Best Turkey for Hunting

Turkey hunting is a popular game, especially around the holidays. About 7 million turkeys make up the North American turkey population, including five different subspecies. But not all turkeys are alike; their calls, physical features and personalities are all different, so you’ll need to learn a thing or two about turkeys before you go hunting. Let’s take a look at each species carefully so you can locate the best turkey hunting Florida location. 

Rio Grande

This turkey subspecies lives in rugged parts of the U.S., such as Kansas, Texas, Washington, and California, although they can be found in North Dakota and Hawaii as well. With tan tail feathers, medium-sized beards and spurs, you will usually find them in arid plains or low shrubby areas, such as brush country. You never know where they’re going to roost because they can end up anywhere at any time- morning, noon, or evening. They don’t tend to stay in one place.

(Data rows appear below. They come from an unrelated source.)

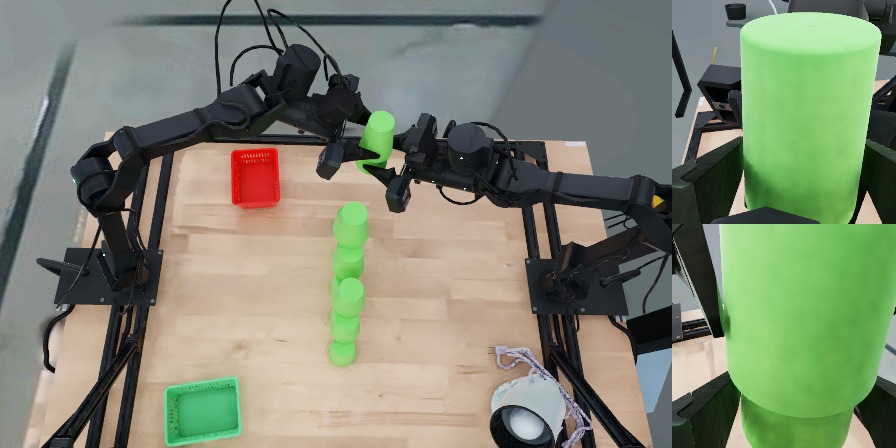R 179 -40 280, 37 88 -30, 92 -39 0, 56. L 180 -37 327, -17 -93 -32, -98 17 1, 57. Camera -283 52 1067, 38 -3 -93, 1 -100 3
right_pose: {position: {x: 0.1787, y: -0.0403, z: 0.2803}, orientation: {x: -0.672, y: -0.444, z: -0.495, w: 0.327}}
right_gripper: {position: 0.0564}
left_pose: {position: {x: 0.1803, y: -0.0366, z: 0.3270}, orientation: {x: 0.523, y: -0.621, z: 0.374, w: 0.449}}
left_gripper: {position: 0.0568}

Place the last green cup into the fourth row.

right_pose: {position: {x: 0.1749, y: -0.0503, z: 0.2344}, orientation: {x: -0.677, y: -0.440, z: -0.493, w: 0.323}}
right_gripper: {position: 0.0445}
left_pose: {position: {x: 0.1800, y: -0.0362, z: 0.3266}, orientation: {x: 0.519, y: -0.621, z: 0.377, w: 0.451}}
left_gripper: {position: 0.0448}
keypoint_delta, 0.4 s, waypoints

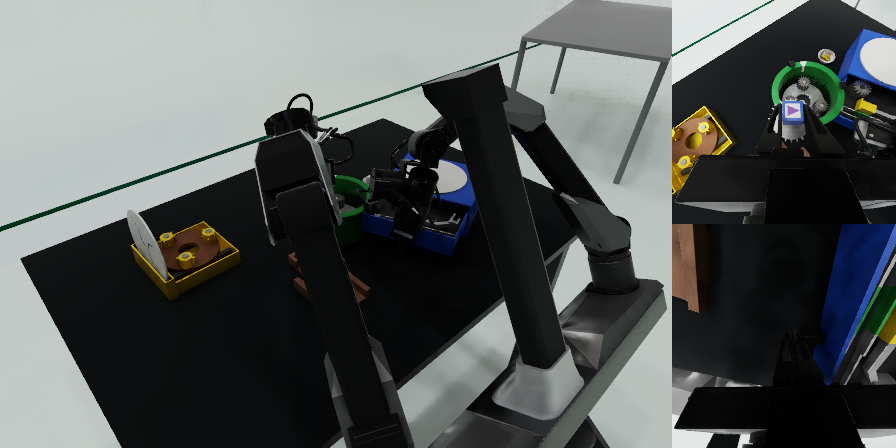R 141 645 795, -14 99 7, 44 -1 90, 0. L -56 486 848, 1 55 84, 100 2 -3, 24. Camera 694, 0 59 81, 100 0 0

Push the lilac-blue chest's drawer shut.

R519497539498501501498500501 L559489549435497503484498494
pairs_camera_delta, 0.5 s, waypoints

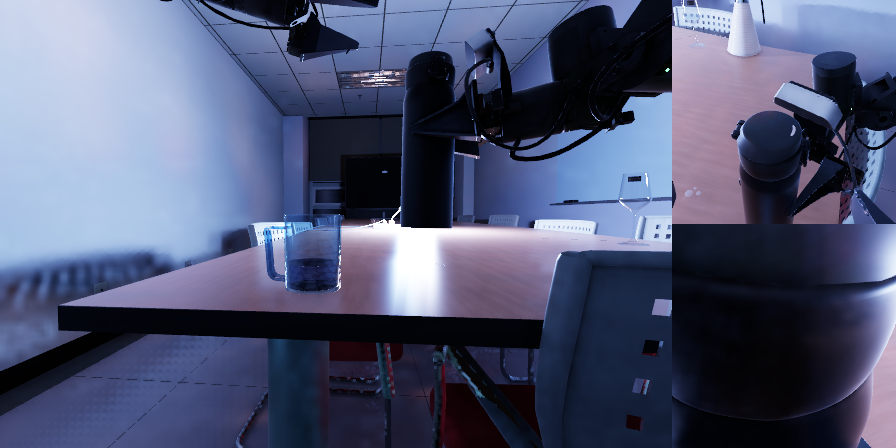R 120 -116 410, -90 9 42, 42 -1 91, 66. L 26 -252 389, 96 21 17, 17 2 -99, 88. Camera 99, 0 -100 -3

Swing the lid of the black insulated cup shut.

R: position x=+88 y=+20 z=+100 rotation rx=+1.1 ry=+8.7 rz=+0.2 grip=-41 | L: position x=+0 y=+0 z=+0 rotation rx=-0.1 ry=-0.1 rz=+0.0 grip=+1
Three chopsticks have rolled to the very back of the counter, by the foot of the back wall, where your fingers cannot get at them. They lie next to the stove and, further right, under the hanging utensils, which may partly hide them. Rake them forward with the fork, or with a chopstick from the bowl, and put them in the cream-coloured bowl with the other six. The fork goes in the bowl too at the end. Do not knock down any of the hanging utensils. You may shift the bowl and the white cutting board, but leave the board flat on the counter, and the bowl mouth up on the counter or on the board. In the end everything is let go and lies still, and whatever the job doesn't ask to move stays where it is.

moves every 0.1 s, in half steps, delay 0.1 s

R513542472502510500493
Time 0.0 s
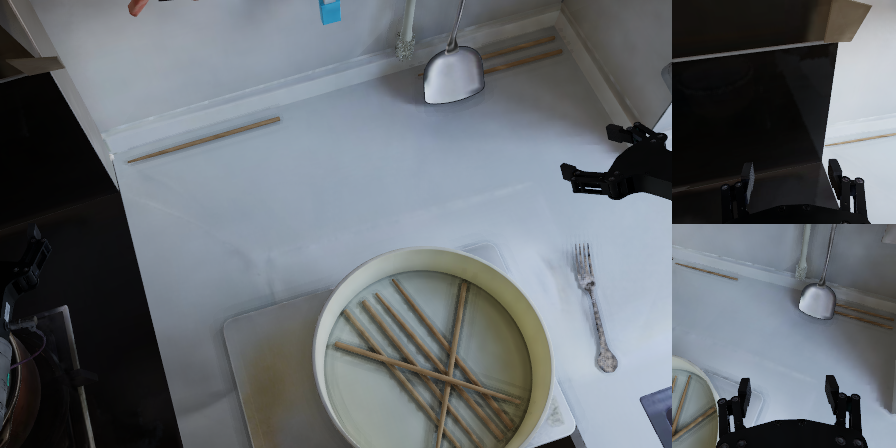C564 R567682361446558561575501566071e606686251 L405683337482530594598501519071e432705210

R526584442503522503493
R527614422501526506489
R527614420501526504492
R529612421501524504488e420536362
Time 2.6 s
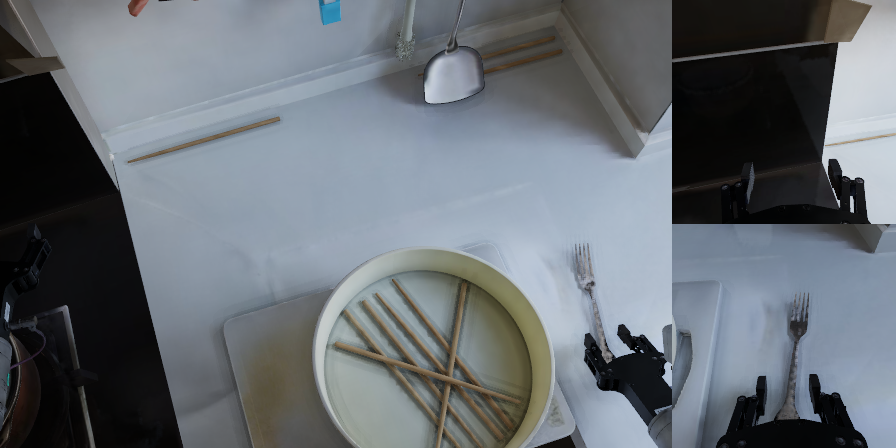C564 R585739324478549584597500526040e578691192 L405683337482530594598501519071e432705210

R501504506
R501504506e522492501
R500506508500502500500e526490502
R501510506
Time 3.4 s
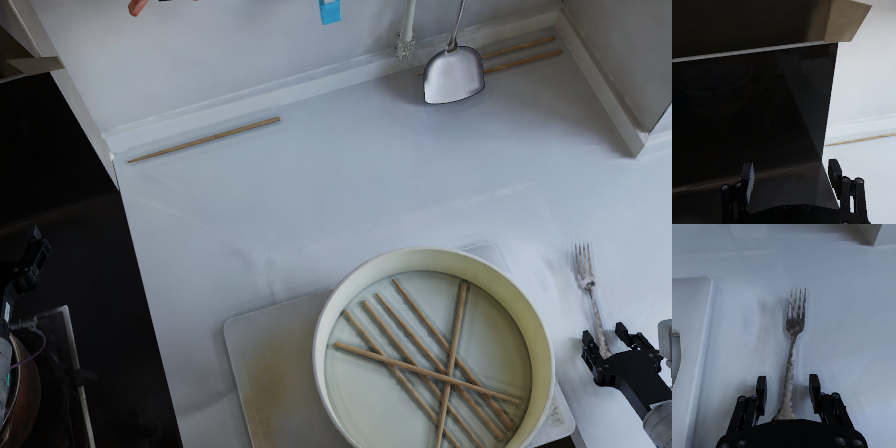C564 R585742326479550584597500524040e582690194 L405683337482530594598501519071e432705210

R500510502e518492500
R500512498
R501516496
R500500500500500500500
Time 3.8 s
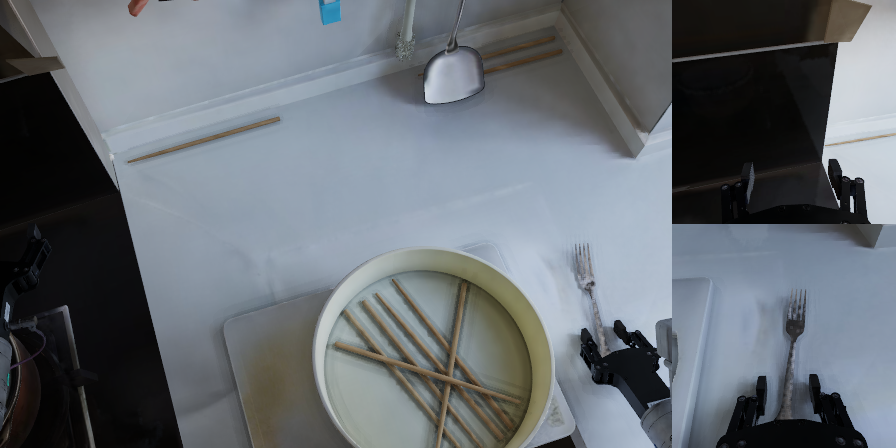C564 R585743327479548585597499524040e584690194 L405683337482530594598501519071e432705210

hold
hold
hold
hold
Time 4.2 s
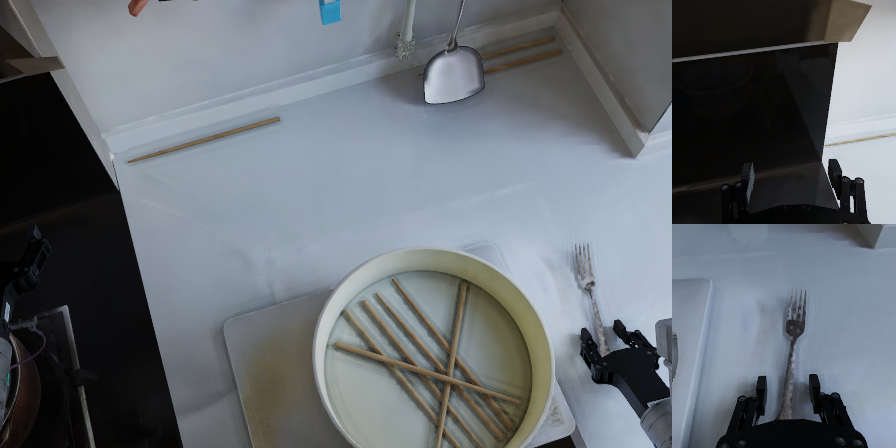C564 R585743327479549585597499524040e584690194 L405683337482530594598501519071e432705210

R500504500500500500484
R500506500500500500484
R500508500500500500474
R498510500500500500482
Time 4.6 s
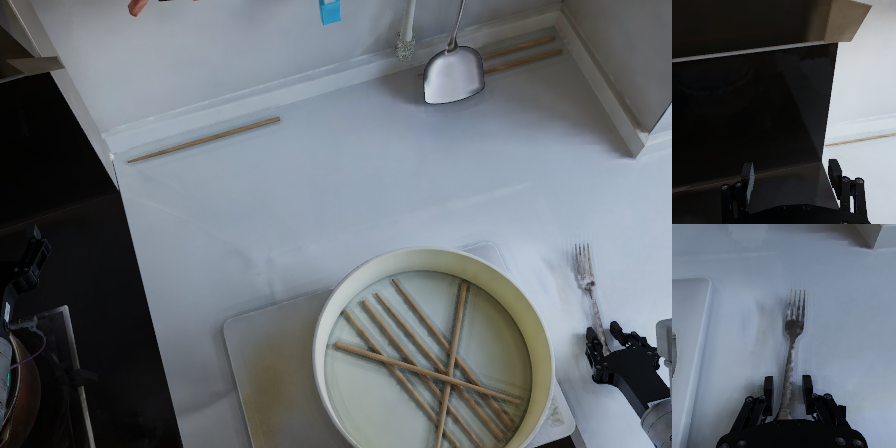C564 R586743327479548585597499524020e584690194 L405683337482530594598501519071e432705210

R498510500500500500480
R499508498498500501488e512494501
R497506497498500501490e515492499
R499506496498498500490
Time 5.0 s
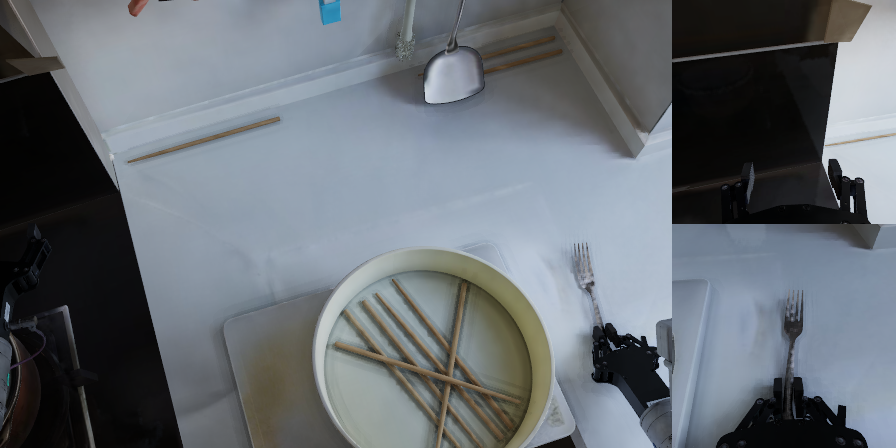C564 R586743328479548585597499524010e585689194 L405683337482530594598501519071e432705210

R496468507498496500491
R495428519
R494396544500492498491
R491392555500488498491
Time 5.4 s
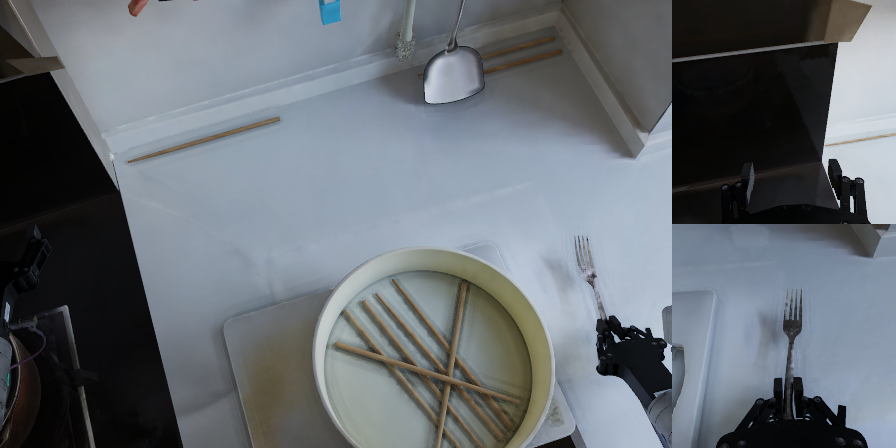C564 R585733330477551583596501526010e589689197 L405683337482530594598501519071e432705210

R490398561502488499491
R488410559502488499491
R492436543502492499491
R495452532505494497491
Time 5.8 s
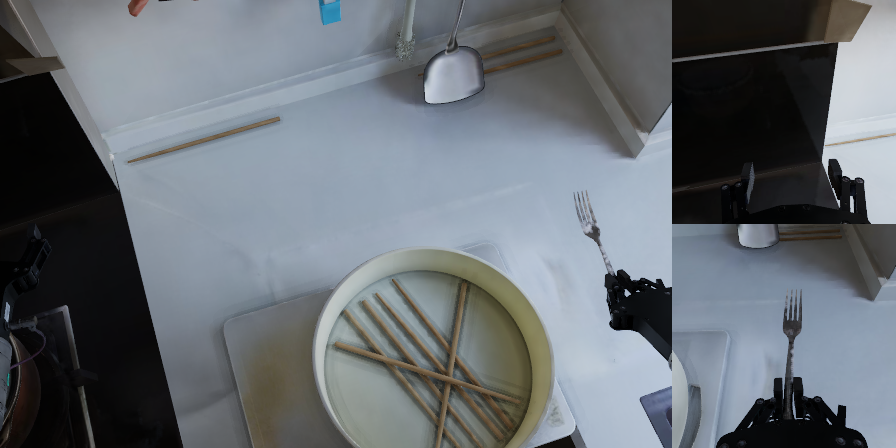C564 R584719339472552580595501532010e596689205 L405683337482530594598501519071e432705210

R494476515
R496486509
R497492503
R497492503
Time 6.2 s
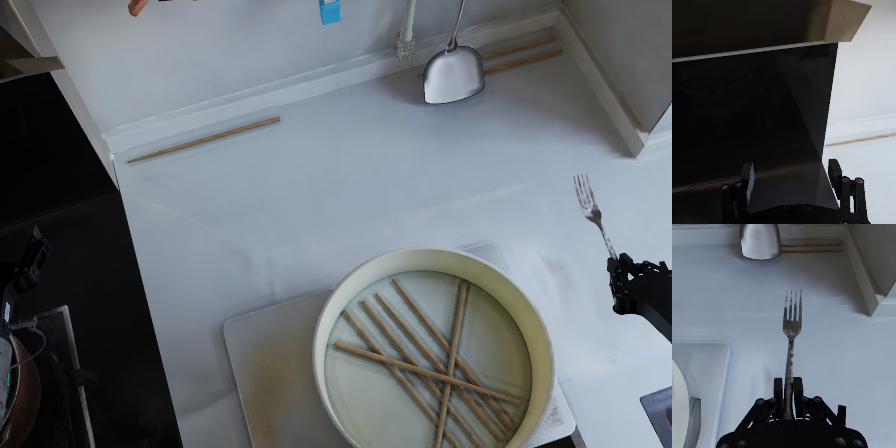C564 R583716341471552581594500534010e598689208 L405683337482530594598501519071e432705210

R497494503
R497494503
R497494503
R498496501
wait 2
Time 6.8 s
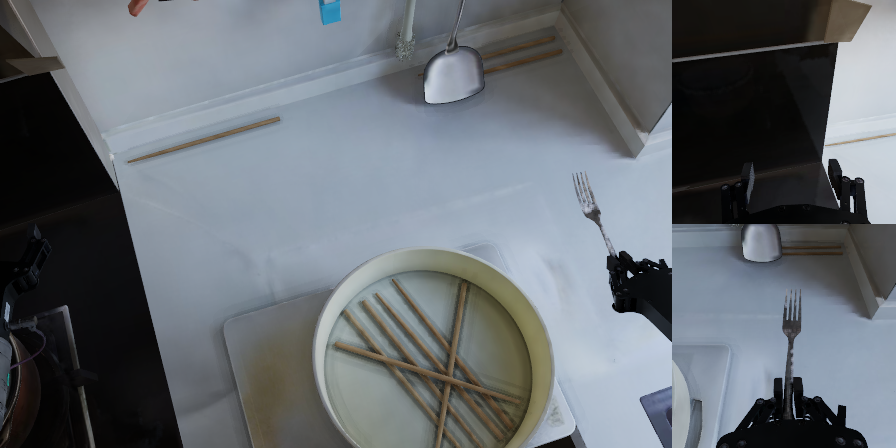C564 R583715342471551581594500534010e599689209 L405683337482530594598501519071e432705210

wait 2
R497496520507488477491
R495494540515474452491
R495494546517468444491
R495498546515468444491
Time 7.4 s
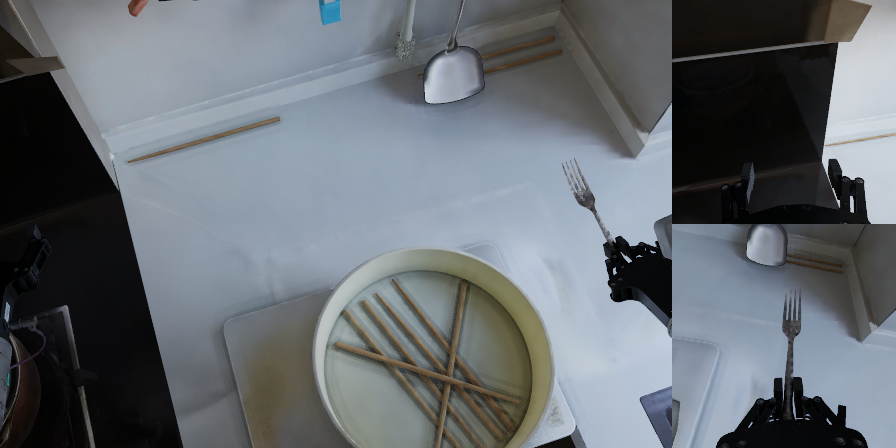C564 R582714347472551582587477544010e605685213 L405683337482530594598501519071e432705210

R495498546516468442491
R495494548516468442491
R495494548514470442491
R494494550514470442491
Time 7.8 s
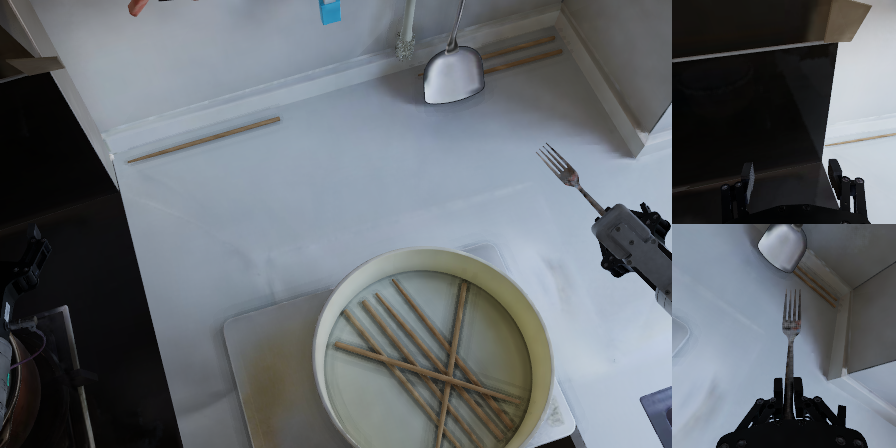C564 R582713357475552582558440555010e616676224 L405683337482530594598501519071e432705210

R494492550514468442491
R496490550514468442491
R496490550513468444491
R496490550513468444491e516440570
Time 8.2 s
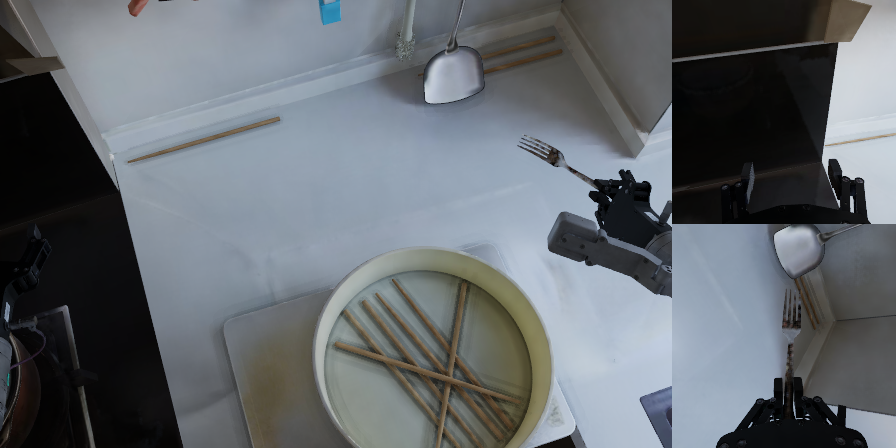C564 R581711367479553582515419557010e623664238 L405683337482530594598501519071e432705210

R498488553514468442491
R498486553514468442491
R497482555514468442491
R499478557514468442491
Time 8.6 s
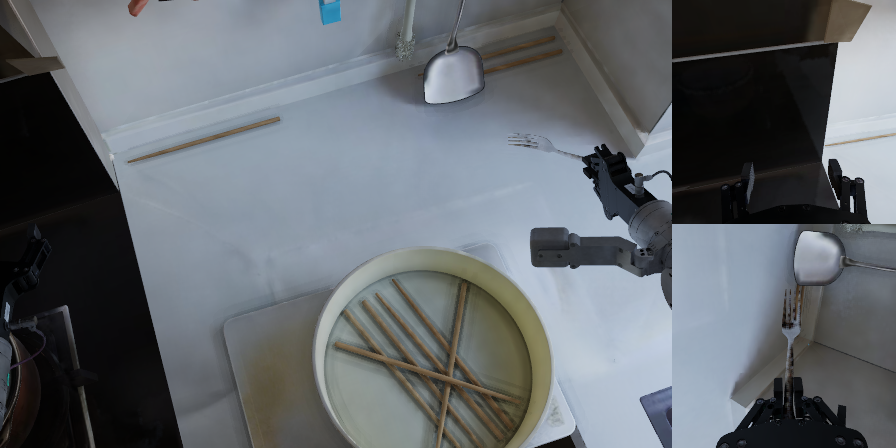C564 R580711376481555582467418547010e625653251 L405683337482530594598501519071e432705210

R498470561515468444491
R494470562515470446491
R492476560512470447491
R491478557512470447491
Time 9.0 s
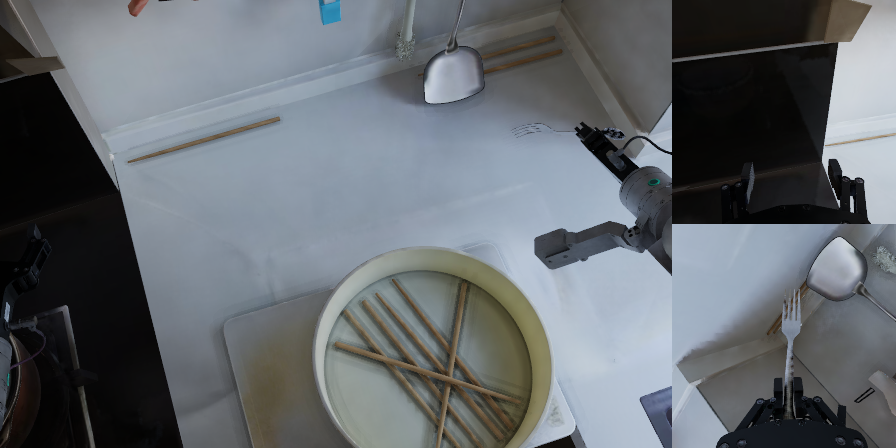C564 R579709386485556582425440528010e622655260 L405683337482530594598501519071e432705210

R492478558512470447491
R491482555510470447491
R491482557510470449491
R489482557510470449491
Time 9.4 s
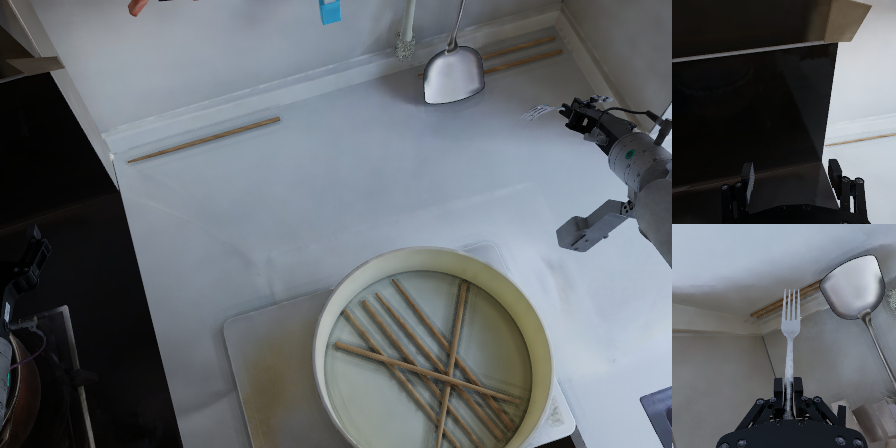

But once you figure out their food sources, they can be found pretty quickly. 

Merriam

Similar to the Rio Grande turkey, the Merriam is smaller in population, but is widely distributed in territory because of the predator to turkey ratio. You’ll find them scattered across the various regions of the U.S. With quiet gobbles, short spurs and beards, and lighter feathers, they’re considered an easier species to hunt because they live in rugged, brushy places (sound familiar?). You’ll find them anywhere from the Idaho mountains to the Mexico deserts. 

Eastern

This is a turkey you can recognize instantly, but is considered to be a difficult species to hunt. This turkey population is made up of about 5.3 million, in the eastern side of the U.S. alone. They are found in almost every state east of Missouri but can be found in Western States like California and Montana, too. These Eastern turkeys are the heaviest, weighing up to 25 pounds or more. Their tail fan can be a bronze or copper color. These tough turkeys have the loudest gobbles, longest beards and spurs, and the darkest feathers. 

Osceola

Talk about your snowbird, these turkeys are found only in Florida. With an estimated population of 90,000, you can find them in the interior of the state. So when you’re turkey hunting in Florida, you can watch for their bronze colored fans and resonant gobbles! They can be found among cattle in open fields in the countryside, but also in palmetto hammocks and pine timbers. 

Goulds

And lastly, having the longest legs and biggest feet of all the turkey species are the Goulds. You can find these beauties in New Mexico and Arizona, but with a wider range that touches Central America and Mexico! Easily identifiable but one of the toughest turkeys to hunt, their colors are almost white and they like to roost in mountainous regions.

Turkey Tips 

Believe it or not, turkeys are clever enough to spot you, the hunter, and the decoy. Your best bet is to go before the foliage begins; however, keep in mind that they are still looking for missteps. Turkeys are smarter than you think. They can see farther than you can, so you’ll need to sit and have patience. If you can see them, chances are they’ve seen you first! Don’t go hunting without a plan. Before you call, get a good brush pile or tree to set up against, and relatively close by so that when  one sounds off, you have a place to set up and get your turkey without any hindrance. And lastly, don’t give up! If you bump a bird, and they shy away, break out a new call or continue after a few minutes when the bird has had time to shake it off. 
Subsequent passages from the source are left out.